Panico in sala, arriva la polizia, blocca tutti e, non sapendo che pesci pigliare, prova a far ripetere la scena per capire la dinamica. Riparte il film, torna Gemma in primo piano, spara e bang!, muore anche il volontario che si era seduto al posto della vittima.
Il finale non lo racconto perché sarebbe un delitto, ma c’è una sequenza straordinaria e ansiogena che andrebbe fatta vedere obbligatoriamente a un sacco di gente che non cito e che riesce a fare brutti e insensati pure i trailer.
Chiaro, è un film degli anni Settanta, quindi ha un ritmo particolare e molte lungaggini di suo. Ma quell’atmosfera dei cinema di una volta, le sedie di legno, il bar; e i personaggi, ognuno a raccontare la storia di un’epoca: la coppia di ragazzini e quella clandestina, l’uomo deriso da tutti e trattato come un freak che aspetta nei bagni degli uomini (tanto per rispondere a quel post cretino corredato da immagini di Boy George e dei Bronski Beat, che viene riproposto a ondate sui social peggio dell’influenza stagionale, che lamenta quanta poca omofobia ci fosse una volta, “prima” di cominciare a farsi tutte quelle menate, e come si stesse bene allora), la vecchina diabolica accompagnata dalla figlia esausta, e soprattutto il sociologo che invece di guardare il film prende appunti – un Flavio Bucci enorme. E poi i poliziotti, il cui acume investigativo è inversamente proporzionale al grado – il commissario sveglio, il vicequestore arrogante, il questore tronfio.

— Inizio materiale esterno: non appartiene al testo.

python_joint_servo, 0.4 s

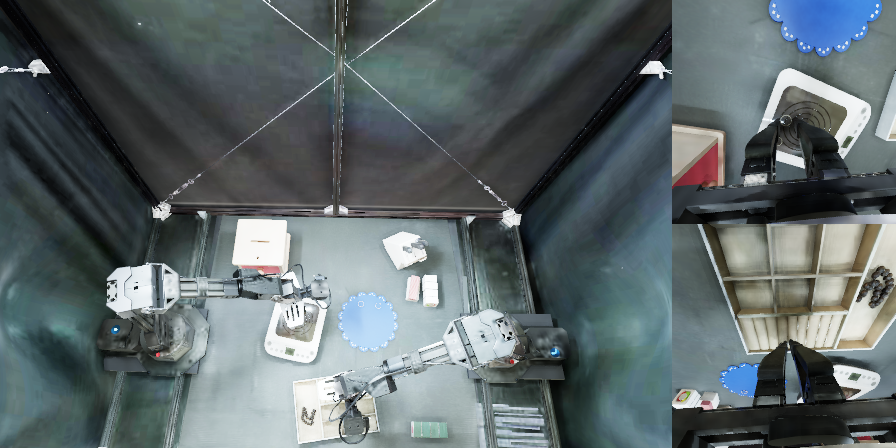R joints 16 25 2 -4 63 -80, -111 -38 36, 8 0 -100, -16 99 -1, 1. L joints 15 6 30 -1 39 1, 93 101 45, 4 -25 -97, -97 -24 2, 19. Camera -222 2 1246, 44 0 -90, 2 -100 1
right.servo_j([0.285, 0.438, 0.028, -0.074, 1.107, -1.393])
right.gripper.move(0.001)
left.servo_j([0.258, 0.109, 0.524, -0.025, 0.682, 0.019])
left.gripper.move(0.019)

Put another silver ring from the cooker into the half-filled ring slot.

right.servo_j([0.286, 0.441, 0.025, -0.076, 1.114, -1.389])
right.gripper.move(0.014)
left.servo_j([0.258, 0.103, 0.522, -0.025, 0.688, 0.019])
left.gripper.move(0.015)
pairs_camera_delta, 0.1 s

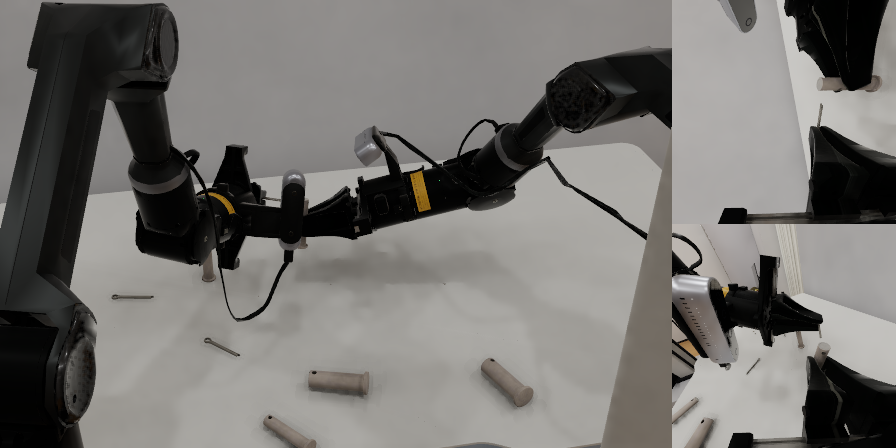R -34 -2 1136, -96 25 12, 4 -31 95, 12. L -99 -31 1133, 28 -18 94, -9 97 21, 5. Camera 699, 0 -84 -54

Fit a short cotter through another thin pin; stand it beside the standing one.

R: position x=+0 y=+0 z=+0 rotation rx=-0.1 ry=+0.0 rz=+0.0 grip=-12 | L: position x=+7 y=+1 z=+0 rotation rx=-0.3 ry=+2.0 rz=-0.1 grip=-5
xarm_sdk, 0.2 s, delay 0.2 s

Due momenti sopra gli altri, in questo film inquietante che coglie in pieno la fascinazione del tempo per il sovrannaturale e i primi sintomi del riflusso, raccontando il rapporto complesso tra le immagini e la realtà, lo spettacolo e lo spettatore.
La scena in cui nel cinema vengono portati alcuni televisori, come da richiesta delle persone tenute rinchiuse nel cinema in attesa che si capisca chi è l’assassino – una nota non da poco: queste persone sono letteralmente tenute sotto sequestro dalla polizia, e quello che chiedono è di poter guardare la tv, non di incontrare un avvocato. Uno degli schermi trasmette immagini di una manifestazione femminista, le persone che guardano sono distratte, poi uno si alza ed esclama: Guardate, di là trasmettono i cartoni animati! Entusiasmo generale, le poche persone che stavano guardando le donne con le dita messe a triangolo si alzano e vanno a guardare Duffy Duck sull’altro schermo.
E poi, soprattutto, la cocciutaggine spietata della vecchina carina e diabolica che, invitata dalla polizia a lasciare il cinema “insieme ai vecchi e ai bambini” per motivi di sicurezza, picchia stizzita il bastone in terra: Io di qui non me ne vado, dice e ripete. Ho pagato il biglietto, io, e adesso voglio vedere come finisce il film.
Dolorosamente reale, come una metafora.